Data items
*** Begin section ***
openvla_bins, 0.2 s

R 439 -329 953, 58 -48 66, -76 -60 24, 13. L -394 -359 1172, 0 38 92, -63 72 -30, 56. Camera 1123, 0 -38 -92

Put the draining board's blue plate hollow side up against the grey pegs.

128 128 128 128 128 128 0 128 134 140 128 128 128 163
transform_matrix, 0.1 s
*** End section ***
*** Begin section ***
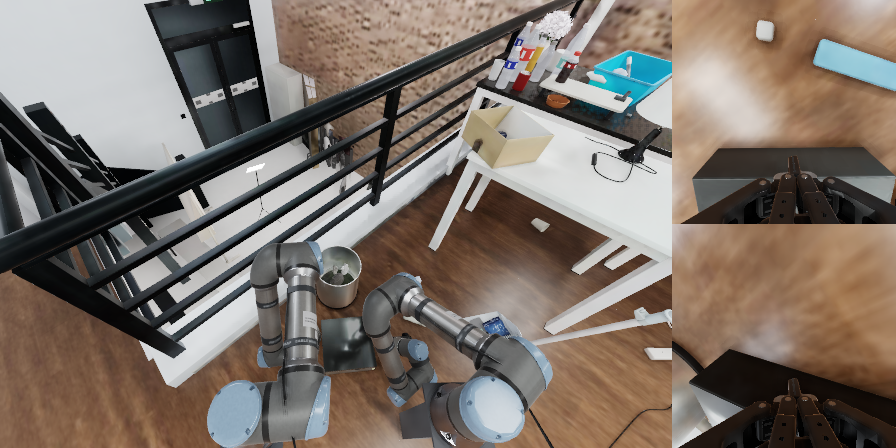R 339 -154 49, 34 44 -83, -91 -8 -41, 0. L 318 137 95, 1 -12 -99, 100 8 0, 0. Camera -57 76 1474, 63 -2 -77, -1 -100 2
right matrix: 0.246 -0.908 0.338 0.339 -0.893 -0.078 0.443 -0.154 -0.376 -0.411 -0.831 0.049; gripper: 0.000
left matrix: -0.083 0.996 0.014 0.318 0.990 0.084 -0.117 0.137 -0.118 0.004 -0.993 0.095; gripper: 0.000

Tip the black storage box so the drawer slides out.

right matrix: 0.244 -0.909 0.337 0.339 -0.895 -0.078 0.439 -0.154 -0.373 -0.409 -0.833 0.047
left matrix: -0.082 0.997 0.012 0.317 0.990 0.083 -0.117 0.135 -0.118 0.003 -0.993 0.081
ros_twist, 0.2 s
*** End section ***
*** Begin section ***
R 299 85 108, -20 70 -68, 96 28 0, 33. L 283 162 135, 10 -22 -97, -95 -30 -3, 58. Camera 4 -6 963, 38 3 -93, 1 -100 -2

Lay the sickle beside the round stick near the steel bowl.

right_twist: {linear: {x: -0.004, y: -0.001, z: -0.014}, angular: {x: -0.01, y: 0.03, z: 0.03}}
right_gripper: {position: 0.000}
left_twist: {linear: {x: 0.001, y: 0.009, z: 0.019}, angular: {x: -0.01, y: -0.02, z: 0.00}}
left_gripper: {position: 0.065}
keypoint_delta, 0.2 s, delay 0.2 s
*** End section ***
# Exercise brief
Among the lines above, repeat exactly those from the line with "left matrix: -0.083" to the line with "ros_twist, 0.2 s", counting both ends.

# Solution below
left matrix: -0.083 0.996 0.014 0.318 0.990 0.084 -0.117 0.137 -0.118 0.004 -0.993 0.095; gripper: 0.000

Tip the black storage box so the drawer slides out.

right matrix: 0.244 -0.909 0.337 0.339 -0.895 -0.078 0.439 -0.154 -0.373 -0.409 -0.833 0.047
left matrix: -0.082 0.997 0.012 0.317 0.990 0.083 -0.117 0.135 -0.118 0.003 -0.993 0.081
ros_twist, 0.2 s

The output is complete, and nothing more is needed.